One alternative to testing is formal methods based static analysis of software. Using this methodology, one can prove (once and for all) that a system implementation correctly meets its specification. Not only is constructing such a proof unexpectedly hard, but also there exists a gap between the abstract model that the proof works on and the physical system. While on one hand this gap makes formal methods effective and useful [23] by abstracting away unnecessary details, on the other hand the software components of an implementation can be much more complex and detailed than the corresponding components of the abstract model and can fail in unexpected ways that cannot be explained in the abstract model. In addition, it is common to make assumptions about the hardware in a software specification, which may not be always met in the implementation. Formal verification does not and can not address these sources of failure [18].
A third alternative for ensuring software assurance is fault tolerance. In this methodology, the reliability of software is enhanced by having several groups of programmers creating separate versions of the same software. At run time, all of the versions are executed and their outputs are compared. It is evident that such an approach is grossly inefficient not only in terms of programming manpower but also in terms of increased run time and hardware resources required.
In this paper we restrict ourselves to the fourth approach: runtime monitoring by result checking [22]. Result checking is a technique inspired by the field of error correcting codes to ensure the correct functioning of software by monitoring the functioning of the system at runtime. The system output is monitored at run time by embedding result checkers into the software itself. The checkers monitor the system output and each time the output is incorrect, warnings are issued and informative output is written to a file that will be periodically reviewed by software maintenance engineers. Such an automatic system for identifying bugs should in fact reduce the probability that bugs will be ignored or forgotten. Checkers can catch errors in program components whose effects may not be readily apparent to the user. Thus a checker might well identify a fault in a critical system before it goes on to cause a catastrophic failure. Checkers can be used to trigger self-correction: potentially a method for the creation of extremely reliable systems. Unlike the other approaches to software reliability, result checking can reveal incorrect output arising from any cause: software faults, hardware faults or transient run time errors.

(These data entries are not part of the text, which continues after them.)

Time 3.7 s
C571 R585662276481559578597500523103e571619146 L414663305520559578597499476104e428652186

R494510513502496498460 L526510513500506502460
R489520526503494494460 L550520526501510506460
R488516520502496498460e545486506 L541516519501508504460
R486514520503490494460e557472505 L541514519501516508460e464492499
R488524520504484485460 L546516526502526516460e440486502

There are some problems in result checking. Firstly, constructing result checkers for even simple programs is unexpectedly hard and can be error prone. A bug in a result checker can be more disastrous than one in the program it is checking, since the user is led to believe a buggy output of a program as correct when certified by a (buggy) result checker. Hence using result checkers in a software system indiscriminately without validating them might produce disastrous results. Secondly, most monitors proposed do not prove that the system is functioning correctly, since they test only necessary but not sufficient conditions for correct functioning [18]. However, the good news is that result checkers are typically much smaller than the original program (which might consist of millions of lines of code) and hencemight be more amenable to formal validation than the original program. Formally validating the result checkers in a software system amounts to providing a formal certification to the entire system at a “low cost”. Furthermore, verifying the correctness of result checkers increases the possibility of discovering bugs in a system at runtime.

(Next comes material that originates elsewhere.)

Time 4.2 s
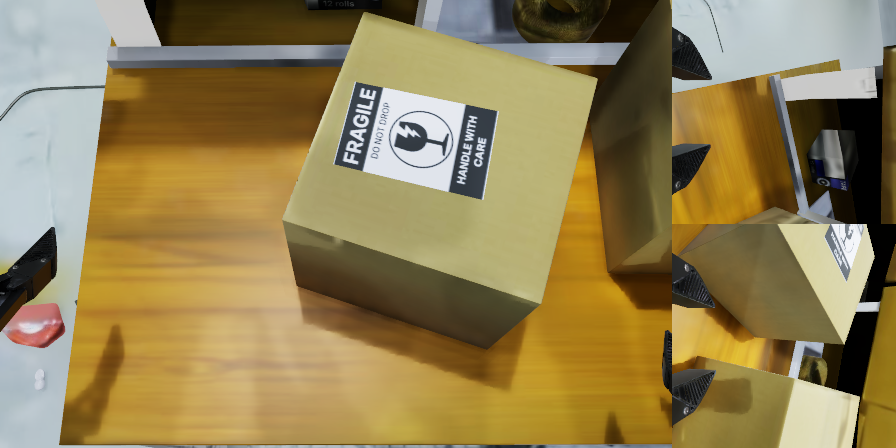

In this paper, we combine the best of both the worlds of formal verification and result checking. More specifically, we use automatic proof tools from formal methods to validate result checkers. Our methodology roughly consists of first specifying both the result checkers and the properties they are supposed to satisfy in a common semantic framework: in our case the common semantic framework is a suitable monadic second order logic; a decision procedure for monadic second order logic can then be used to determine if the specification of a result checker entails the properties it is supposed to satisfy. The Mona [16] tool implements a decision procedure for monadic second order logic. However, the input language for Mona is too low level for expressing a high level algorithm. FMona [13] is a high level language for describingWS1S (weak monadic second order logic over one successor) formulas. We specify both the result checker and its properties in the FMona language. The FMona compiler translates programs (i.e., formulas) written in the FMona language to the Mona input language (FMona thus acts as a front end to Mona). The Mona tool can then be invoked to validate the formulas. If the specification of a result checker does not entail the properties it is supposed to satisfy, Mona comes up with a counterexample that can be used for debugging purposes.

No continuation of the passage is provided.